Showing posts with label English. Show all posts
Showing posts with label English. Show all posts

Monday, 4 December 2023

Conflict, Education, and Development: Perspectives from Afghanistan

Reza Ehsan, PhD candidate, South Asian University

 Afghanistan has endured more than five decades of war and conflict, and the repercussions of war can be felt across every facet of society, particularly in the realm of education and development. When I refer to development, I am not solely addressing economic development but development in a broader sense. The development process either stagnated or slowed down due to the prolonged conflicts.

Conflict, education, and development are intertwined and interlinked. The connection is strong yet not overly complicated to comprehend. There is a profound connection between conflict and the ability of a society to provide quality education, and low-quality education can be one of many root causes of conflict. As far as development is concerned, education serves as the cornerstone. A robust connection exists between education and health, education and human capital development, education and economic growth, and so forth.

For example, focusing solely on economic development or growth, one can argue that education imparts individual knowledge and skills, preparing individuals for the workforce and enabling them to adapt to new technologies and industries. Education can impact economic growth through increased productivity, fostering innovation and creativity, promoting entrepreneurship and self-employment, and improving governance, among other factors. However, the impact depends on the type of education received or provided by society. This area might be familiar to you, but I wish to discuss it from Afghanistan's perspective.

The type of education matters. Is it a traditional, old education system or religious, liberal, secular, or critical education? When discussing education, it is crucial to recognize that education and the institutions providing it are not neutral. Michel Foucault argues that knowledge or education is not neutral; it has a relationship with power, and power dictates the terms of knowledge production. In other words, power produces knowledge, shaping discourses, instruments, and tools for knowledge production, ultimately influencing the ideas and mindsets of people. Other intellectuals, such as Paulo Freire and Noam Chomsky, have emphasized the impact of educational systems and pedagogies on individuals. Paulo Frair argues that traditional/uncritical education is oppressive. Uncritical education perpetuates some of the social inequalities and marginalizes certain groups and classes of people. He emphasized the importance of critical education and critical thinking. The relationship between teacher and student should be a relationship between equals, and it should be democratic.

Further, Noam Chomsky argues that present traditional education trains individuals to be conformist and obedient; it teaches individuals not to think critically. He says that the goal of education should be to produce human beings whose values are not the accumulation of domination but free associations on equal terms. Education must teach students critical thinking skills, he adds.

Considering what Foucault, Paulo Freire, and Noam Chomsky have stated about power dynamics, knowledge creation, critical education, and more, I want to delve into Nationalistic Education in Afghanistan.

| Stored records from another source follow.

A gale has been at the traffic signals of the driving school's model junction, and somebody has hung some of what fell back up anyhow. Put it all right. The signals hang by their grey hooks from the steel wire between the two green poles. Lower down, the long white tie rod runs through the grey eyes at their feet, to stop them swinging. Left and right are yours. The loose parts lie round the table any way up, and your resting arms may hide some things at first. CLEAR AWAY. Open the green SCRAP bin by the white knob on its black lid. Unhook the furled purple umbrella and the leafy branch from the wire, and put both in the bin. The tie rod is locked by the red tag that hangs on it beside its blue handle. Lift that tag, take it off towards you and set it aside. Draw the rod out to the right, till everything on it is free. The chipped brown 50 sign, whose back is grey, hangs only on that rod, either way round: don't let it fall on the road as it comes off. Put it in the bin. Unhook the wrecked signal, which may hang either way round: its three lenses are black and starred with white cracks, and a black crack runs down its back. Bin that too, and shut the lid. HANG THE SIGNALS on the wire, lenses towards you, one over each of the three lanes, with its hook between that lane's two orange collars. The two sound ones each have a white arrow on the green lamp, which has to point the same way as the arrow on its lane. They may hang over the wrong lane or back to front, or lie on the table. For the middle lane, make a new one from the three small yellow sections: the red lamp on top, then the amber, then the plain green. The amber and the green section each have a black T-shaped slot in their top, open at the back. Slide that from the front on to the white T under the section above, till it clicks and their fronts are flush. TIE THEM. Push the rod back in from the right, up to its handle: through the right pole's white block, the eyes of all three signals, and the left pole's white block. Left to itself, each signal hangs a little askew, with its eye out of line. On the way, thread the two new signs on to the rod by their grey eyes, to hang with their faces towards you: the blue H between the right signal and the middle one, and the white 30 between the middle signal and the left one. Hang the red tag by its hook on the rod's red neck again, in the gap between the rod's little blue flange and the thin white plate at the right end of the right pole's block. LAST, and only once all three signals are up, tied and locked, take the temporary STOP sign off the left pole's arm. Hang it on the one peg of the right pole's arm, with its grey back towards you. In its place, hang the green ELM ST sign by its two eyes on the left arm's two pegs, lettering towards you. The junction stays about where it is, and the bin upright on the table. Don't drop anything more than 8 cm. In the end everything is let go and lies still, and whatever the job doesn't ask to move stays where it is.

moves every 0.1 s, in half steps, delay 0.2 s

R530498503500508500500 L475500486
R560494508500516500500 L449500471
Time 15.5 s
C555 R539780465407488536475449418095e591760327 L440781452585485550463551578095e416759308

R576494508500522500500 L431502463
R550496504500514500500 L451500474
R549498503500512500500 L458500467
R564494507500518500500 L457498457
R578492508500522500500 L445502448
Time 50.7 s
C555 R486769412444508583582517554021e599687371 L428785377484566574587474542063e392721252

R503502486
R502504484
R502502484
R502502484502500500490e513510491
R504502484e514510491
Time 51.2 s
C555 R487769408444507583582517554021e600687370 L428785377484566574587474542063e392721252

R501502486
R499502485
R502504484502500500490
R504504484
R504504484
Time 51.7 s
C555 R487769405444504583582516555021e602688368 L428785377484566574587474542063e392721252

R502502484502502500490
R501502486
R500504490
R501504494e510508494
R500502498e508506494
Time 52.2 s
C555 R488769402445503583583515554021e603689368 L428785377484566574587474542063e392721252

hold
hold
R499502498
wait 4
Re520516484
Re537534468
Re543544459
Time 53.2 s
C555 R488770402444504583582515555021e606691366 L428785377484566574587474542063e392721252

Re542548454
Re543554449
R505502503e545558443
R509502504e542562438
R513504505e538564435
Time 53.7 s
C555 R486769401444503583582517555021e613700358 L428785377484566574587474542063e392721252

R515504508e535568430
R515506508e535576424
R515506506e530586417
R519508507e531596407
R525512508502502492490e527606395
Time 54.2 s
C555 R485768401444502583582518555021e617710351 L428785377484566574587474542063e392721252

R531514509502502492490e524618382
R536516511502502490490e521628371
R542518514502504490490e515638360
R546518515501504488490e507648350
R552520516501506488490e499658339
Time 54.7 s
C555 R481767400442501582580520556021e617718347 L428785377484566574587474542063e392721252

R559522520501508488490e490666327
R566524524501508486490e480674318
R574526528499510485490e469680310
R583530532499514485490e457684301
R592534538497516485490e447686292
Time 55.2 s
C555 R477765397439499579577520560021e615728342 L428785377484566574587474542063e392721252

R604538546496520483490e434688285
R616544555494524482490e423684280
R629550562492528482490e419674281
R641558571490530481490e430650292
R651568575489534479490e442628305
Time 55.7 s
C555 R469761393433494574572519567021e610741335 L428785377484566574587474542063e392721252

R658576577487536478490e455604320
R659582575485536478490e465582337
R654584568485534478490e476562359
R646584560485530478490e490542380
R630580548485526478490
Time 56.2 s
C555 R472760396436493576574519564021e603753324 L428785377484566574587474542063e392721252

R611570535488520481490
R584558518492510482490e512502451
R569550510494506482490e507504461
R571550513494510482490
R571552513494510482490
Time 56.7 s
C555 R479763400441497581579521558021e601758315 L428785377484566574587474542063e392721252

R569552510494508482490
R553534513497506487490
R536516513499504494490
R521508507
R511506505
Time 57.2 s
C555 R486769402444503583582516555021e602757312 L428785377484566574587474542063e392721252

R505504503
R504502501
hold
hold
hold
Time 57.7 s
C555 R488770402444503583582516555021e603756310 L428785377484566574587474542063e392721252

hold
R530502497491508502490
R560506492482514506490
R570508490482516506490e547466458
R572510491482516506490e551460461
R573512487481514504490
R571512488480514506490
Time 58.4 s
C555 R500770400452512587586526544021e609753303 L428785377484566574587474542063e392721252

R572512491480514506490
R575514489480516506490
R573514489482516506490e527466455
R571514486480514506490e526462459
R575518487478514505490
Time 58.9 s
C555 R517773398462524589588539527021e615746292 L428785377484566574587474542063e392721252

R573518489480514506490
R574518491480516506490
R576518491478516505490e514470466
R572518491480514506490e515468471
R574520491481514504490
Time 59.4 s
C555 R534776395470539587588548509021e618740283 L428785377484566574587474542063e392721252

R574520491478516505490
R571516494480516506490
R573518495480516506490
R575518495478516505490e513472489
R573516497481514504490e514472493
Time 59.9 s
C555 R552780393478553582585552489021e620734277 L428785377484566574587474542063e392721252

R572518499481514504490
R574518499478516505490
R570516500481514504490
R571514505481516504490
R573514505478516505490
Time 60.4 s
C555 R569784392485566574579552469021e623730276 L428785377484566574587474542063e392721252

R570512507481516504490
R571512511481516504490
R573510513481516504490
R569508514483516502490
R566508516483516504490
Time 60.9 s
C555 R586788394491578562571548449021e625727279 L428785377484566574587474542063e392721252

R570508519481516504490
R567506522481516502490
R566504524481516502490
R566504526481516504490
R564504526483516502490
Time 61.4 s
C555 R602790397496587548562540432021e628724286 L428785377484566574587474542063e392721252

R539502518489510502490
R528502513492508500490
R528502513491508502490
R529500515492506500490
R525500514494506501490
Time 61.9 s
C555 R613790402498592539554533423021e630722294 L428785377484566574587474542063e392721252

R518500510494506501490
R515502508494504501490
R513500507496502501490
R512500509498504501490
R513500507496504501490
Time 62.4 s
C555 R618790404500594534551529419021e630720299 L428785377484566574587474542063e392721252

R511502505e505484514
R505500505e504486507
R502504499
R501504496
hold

Afghanistan has undergone numerous regime changes over the past 5-6 decades, each bringing a different education system. We transitioned from a traditional education system to a communist one, followed by religious education and eventually a semi-liberal post-2001 education. Religious education, in particular, tends to promote a single narrative without encouraging critical thinking. In religious education, you don't think critically. For example, if you are talking about communism, you don't discuss ideas and theories; you say that communism is equal to atheism and atheism is evil.

Similarly, the communist regime had its textbooks promoting leftist theories. Post-2001, the education system became more nationalistic, as noted by Yahia Biaza, an intellectual from Afghanistan. High school history books propagated a nationalistic narrative, often rooted in ethnonationalism, presenting a biased view of kings and elites as heroes while ignoring their cruelties and oppression. This one-sided narrative has contributed to conflicts in the past century. Our high school history books indoctrinate students to learn the state's nationalistic narrative. It does not talk about the cruelties and oppression of kings and rulers. Post-2001, the education system became even more nationalistic. History books do not talk about the mass killing and brutalities of King Abdur Rahman in the 1890s. They only say King Abdur Rahman did everything and used any means to strengthen his government. It does not talk about the Genocide of Hazaras and other ethnic groups in the hands of Abdul Rahman. Part of our conflict in the past century has been because of these kinds of narratives. The religious rulers portrayed their opponents in their school and Madrassa texts as infidels and evils, and the communist regimes tried to do the same to religious groups. The nationalistic textbooks and history books have been denying the pain and suffering of different and diverse ethnic groups and have been pushing for one narrative. Critical thinking and critical education have been missing from our state textbooks and curricula.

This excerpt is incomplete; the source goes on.